Après des semaines de pression de la part des groupes de défense et des gouvernements, X d’Elon Musk affirme qu’il va enfin faire quelque chose pour résoudre son problème de deepfake porn. Malheureusement, après des tests suite à l’annonce, certains retiennent encore leur souffle, dont moi.

Quand la controverse sur le X deepfake porno a-t-elle commencé ?

La controverse a commencé plus tôt en janvier, après que le site de médias sociaux a ajouté une fonctionnalité permettant aux utilisateurs de X de marquer Grok dans leurs publications et d’inviter l’IA à modifier instantanément toute image ou vidéo publiée sur le site, le tout sans l’autorisation de l’auteur original. Cette fonctionnalité semblait comporter peu de garde-fous et, selon les rapports de la société d’authentification par IA Copyleaks, ainsi que les déclarations des victimes sur des sites comme Metro, les affiches sur X ont rapidement commencé à l’utiliser pour générer des images explicites ou intimes de personnes réelles, en particulier des femmes. Dans certains cas, du matériel pédopornographique aurait également été produit.

C’est un truc assez bouleversant, et je ne vous conseillerais pas d’aller le chercher. Alors que la tendance initiale semblait se concentrer sur les photos IA de célébrités en bikini, les affiches sont rapidement passées à des images manipulées de personnes ordinaires où elles semblaient enceintes, sans jupe ou dans un autre type de situation sexualisée.

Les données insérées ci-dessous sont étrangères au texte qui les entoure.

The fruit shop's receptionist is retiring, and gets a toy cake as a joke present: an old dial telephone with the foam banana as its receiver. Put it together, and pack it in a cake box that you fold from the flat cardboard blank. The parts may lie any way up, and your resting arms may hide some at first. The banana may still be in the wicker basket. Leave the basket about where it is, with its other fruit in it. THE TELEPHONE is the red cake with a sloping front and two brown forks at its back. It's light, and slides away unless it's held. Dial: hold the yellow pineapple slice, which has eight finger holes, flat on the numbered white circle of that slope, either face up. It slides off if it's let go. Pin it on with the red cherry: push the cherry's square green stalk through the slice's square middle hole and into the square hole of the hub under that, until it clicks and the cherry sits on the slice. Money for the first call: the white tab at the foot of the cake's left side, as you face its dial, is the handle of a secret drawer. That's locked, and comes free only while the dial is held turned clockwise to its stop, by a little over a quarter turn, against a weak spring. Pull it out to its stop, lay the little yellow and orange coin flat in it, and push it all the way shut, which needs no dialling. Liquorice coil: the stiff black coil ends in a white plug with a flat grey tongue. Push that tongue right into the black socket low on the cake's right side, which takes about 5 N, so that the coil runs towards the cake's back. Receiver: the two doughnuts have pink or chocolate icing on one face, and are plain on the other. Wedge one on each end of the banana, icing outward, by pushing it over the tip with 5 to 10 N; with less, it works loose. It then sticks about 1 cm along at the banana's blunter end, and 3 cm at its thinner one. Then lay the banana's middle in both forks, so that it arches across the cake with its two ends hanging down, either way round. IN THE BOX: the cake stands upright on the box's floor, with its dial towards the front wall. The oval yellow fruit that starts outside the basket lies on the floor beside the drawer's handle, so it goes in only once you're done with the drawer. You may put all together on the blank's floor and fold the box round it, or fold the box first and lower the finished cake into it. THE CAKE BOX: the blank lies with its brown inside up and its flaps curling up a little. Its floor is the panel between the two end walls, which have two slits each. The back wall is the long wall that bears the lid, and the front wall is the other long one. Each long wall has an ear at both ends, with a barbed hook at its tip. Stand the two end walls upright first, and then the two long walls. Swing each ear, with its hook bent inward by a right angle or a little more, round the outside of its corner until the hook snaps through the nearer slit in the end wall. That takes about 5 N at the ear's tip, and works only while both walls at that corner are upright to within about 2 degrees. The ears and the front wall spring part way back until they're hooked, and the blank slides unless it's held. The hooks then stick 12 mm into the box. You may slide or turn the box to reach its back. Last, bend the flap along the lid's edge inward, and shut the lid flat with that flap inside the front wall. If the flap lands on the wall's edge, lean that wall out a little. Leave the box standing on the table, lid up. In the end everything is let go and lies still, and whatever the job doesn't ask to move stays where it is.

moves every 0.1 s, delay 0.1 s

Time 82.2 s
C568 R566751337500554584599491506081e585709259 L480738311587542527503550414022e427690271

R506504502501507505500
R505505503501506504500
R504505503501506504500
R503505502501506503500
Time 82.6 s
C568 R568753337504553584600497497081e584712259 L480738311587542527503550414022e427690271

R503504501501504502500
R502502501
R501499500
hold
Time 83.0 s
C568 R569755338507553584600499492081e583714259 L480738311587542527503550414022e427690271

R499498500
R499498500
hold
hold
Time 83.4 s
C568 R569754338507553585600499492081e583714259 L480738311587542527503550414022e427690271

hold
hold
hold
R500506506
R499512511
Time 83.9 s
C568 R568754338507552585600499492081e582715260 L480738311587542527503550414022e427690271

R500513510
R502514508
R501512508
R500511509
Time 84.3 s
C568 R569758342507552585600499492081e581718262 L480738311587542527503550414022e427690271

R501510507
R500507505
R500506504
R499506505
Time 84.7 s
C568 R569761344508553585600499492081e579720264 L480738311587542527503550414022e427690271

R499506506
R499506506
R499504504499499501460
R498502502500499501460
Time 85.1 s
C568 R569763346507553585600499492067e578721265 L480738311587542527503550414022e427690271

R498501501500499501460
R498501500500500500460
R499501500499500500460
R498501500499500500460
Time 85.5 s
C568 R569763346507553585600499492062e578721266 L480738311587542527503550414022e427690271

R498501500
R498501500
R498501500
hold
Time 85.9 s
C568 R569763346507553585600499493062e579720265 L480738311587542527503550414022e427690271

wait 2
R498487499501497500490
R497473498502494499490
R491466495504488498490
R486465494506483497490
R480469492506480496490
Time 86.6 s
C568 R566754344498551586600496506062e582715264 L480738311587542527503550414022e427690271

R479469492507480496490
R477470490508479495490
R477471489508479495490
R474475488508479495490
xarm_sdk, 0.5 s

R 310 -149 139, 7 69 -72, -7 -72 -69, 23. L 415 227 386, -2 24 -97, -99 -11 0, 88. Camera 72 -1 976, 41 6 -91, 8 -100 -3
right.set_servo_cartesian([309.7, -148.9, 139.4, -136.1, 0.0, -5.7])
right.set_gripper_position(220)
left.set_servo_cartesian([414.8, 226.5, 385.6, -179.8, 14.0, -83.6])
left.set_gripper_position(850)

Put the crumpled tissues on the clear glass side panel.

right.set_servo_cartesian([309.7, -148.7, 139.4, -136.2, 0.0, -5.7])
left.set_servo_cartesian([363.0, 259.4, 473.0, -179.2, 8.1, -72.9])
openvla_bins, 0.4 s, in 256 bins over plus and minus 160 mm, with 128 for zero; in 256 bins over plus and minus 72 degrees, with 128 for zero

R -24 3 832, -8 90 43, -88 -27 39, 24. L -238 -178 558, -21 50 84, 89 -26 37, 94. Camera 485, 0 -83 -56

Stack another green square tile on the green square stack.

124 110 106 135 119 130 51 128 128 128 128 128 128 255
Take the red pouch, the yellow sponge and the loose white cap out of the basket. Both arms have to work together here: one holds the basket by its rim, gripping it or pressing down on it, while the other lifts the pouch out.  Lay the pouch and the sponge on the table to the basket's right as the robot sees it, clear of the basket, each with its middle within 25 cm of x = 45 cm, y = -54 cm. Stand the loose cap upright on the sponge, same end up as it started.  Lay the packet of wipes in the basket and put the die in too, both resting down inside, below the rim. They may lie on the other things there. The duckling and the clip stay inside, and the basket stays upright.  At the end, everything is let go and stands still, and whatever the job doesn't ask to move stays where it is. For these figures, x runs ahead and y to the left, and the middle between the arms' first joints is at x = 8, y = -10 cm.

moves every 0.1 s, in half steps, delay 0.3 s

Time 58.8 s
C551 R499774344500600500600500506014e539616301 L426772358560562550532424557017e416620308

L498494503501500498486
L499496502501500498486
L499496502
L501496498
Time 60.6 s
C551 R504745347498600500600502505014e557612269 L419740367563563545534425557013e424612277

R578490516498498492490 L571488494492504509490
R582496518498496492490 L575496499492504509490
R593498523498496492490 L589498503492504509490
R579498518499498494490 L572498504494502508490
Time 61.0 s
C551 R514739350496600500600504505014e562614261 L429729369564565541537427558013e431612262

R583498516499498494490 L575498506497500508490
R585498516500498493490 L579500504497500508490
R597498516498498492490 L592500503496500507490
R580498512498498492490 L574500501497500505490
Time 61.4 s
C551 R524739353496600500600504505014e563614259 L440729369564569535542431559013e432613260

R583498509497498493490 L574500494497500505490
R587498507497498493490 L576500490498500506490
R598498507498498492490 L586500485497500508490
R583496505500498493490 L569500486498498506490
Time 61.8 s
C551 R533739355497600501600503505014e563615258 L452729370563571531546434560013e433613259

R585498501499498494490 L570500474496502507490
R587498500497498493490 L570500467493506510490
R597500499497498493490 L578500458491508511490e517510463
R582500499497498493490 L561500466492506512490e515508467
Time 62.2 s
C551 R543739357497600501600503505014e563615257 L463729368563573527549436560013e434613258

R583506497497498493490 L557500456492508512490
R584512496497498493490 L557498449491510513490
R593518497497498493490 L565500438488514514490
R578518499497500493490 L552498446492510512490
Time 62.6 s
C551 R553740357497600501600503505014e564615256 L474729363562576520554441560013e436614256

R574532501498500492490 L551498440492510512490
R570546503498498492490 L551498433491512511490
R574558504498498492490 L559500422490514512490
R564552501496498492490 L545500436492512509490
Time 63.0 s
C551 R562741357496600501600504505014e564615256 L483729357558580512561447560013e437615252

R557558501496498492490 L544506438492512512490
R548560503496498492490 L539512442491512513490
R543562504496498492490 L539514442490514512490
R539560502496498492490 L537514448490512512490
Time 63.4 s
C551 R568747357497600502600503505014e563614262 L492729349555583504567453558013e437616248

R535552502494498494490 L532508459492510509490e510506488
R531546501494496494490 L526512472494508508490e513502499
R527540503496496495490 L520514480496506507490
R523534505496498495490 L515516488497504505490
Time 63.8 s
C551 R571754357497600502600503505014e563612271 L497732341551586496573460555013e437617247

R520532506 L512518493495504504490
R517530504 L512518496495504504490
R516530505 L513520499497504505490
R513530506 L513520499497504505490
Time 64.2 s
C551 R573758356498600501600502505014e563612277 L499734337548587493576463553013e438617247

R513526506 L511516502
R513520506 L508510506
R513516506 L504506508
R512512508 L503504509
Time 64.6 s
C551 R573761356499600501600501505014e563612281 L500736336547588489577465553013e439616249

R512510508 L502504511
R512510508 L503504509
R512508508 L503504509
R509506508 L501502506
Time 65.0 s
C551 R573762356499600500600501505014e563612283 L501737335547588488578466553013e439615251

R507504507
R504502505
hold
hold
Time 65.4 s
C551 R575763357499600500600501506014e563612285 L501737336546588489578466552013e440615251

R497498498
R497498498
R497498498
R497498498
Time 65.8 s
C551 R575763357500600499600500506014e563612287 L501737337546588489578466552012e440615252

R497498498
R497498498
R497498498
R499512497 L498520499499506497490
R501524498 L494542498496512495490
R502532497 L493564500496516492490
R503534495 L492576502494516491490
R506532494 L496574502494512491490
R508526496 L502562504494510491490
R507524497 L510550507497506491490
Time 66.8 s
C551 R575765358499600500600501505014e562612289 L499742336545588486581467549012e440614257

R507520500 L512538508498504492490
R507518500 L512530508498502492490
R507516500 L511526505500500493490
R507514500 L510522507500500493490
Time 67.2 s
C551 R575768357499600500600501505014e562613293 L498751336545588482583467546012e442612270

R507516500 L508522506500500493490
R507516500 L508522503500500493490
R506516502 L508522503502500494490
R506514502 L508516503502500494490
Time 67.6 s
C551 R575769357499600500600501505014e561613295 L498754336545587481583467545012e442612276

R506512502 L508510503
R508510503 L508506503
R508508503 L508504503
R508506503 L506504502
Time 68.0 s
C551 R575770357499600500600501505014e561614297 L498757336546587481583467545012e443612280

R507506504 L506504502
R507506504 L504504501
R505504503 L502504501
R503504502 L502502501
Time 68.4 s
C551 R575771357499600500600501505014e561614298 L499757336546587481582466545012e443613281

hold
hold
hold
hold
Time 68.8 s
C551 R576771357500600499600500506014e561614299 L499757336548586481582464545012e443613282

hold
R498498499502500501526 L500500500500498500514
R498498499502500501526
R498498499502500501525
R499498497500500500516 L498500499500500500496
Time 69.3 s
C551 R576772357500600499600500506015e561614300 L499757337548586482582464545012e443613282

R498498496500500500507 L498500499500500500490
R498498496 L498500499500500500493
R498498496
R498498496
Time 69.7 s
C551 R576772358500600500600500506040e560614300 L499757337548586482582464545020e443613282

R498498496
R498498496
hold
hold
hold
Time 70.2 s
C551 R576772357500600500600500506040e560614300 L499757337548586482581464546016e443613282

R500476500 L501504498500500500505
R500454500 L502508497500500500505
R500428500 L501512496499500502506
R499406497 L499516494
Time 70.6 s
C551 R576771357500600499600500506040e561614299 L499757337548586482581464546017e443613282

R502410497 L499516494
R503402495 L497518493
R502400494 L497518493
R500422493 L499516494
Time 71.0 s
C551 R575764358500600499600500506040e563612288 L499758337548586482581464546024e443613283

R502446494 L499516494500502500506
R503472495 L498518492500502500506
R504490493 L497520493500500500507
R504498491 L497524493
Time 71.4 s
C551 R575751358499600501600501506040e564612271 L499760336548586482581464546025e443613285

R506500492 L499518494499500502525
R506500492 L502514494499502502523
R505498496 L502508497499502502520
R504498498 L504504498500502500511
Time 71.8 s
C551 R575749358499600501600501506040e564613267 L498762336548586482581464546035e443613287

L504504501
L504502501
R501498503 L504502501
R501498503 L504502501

Alors que Grok était techniquement capable de générer de telles images à partir de photos téléchargées auparavant, la facilité d’accès à celles-ci semblait ouvrir les vannes. En réponse à la controverse brassicole, Musk a demandé à Grok de générer une photo de lui en bikini. Cependant, les plaisanteries ont cessé après l’intervention des régulateurs.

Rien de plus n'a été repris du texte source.